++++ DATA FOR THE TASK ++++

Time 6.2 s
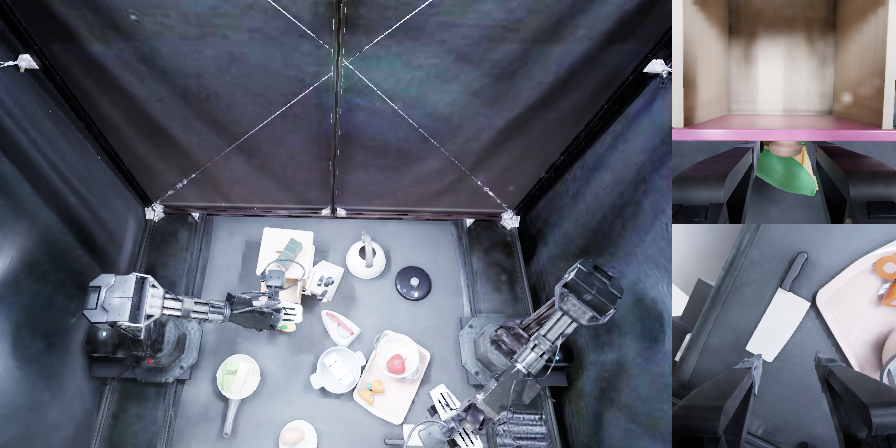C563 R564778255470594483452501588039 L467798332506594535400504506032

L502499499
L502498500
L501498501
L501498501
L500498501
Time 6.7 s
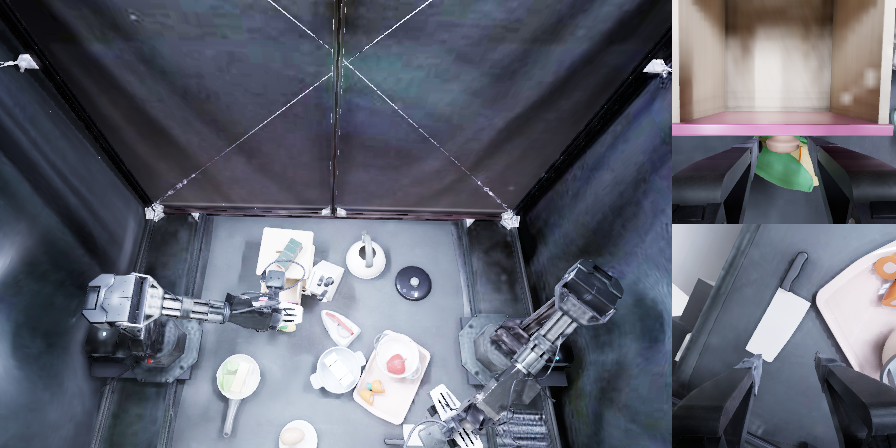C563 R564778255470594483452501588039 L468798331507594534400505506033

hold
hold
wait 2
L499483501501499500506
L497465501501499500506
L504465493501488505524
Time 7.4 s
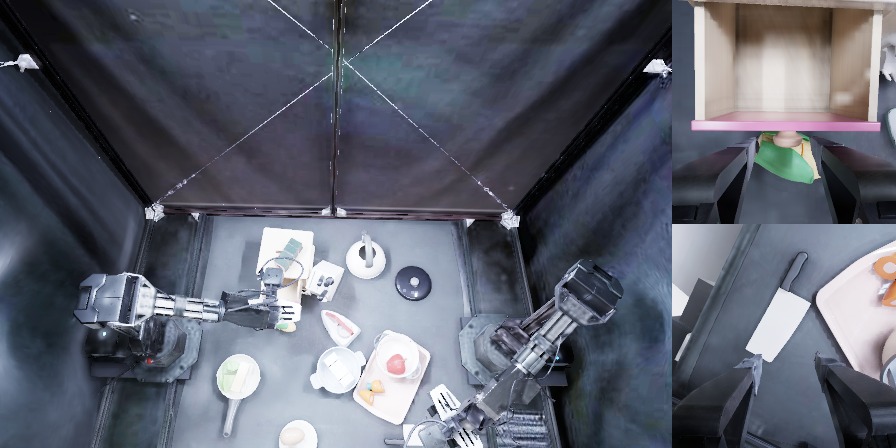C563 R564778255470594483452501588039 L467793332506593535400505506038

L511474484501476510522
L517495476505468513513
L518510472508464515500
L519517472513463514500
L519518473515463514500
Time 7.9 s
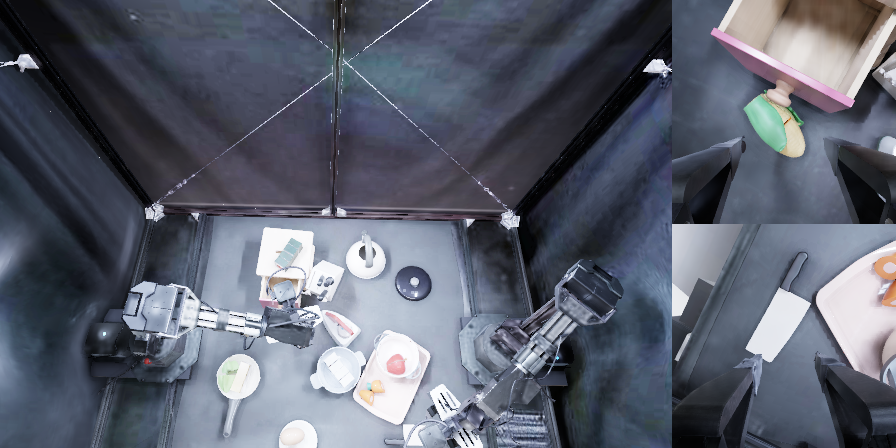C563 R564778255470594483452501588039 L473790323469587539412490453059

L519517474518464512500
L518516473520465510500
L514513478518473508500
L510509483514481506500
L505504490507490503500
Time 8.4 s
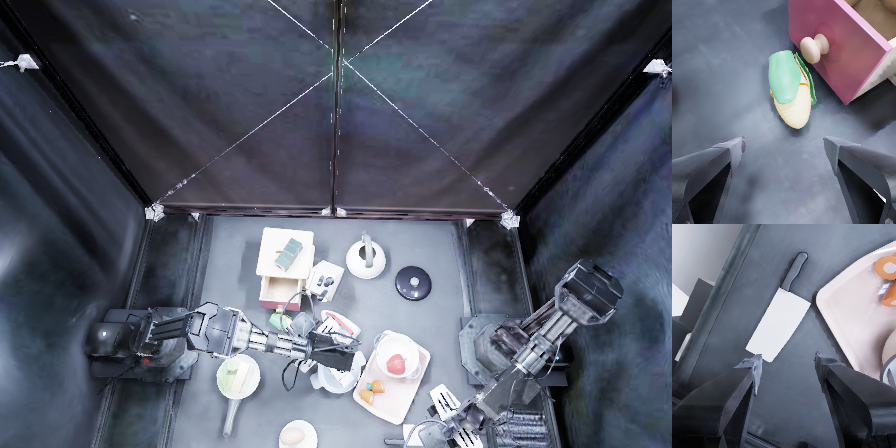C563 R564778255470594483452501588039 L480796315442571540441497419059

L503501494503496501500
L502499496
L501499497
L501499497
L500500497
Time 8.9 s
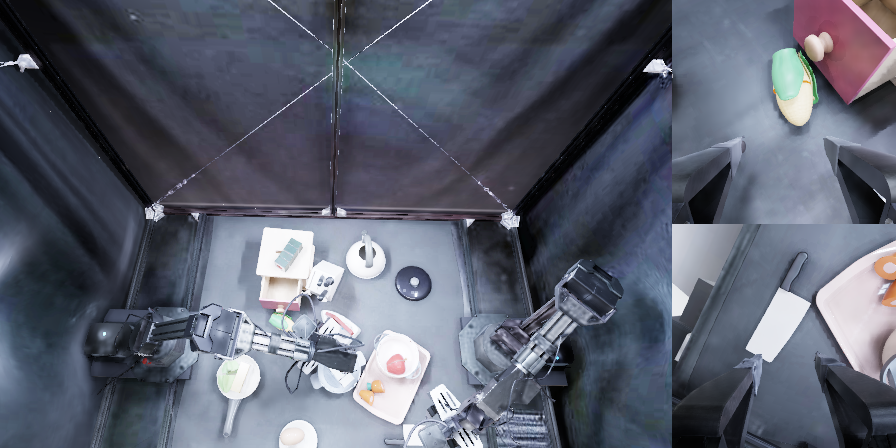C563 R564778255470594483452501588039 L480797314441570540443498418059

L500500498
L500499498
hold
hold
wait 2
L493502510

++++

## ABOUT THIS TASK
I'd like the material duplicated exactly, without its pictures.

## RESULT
Time 6.2 s
C563 R564778255470594483452501588039 L467798332506594535400504506032

L502499499
L502498500
L501498501
L501498501
L500498501
Time 6.7 s
C563 R564778255470594483452501588039 L468798331507594534400505506033

hold
hold
wait 2
L499483501501499500506
L497465501501499500506
L504465493501488505524
Time 7.4 s
C563 R564778255470594483452501588039 L467793332506593535400505506038

L511474484501476510522
L517495476505468513513
L518510472508464515500
L519517472513463514500
L519518473515463514500
Time 7.9 s
C563 R564778255470594483452501588039 L473790323469587539412490453059

L519517474518464512500
L518516473520465510500
L514513478518473508500
L510509483514481506500
L505504490507490503500
Time 8.4 s
C563 R564778255470594483452501588039 L480796315442571540441497419059

L503501494503496501500
L502499496
L501499497
L501499497
L500500497
Time 8.9 s
C563 R564778255470594483452501588039 L480797314441570540443498418059

L500500498
L500499498
hold
hold
wait 2
L493502510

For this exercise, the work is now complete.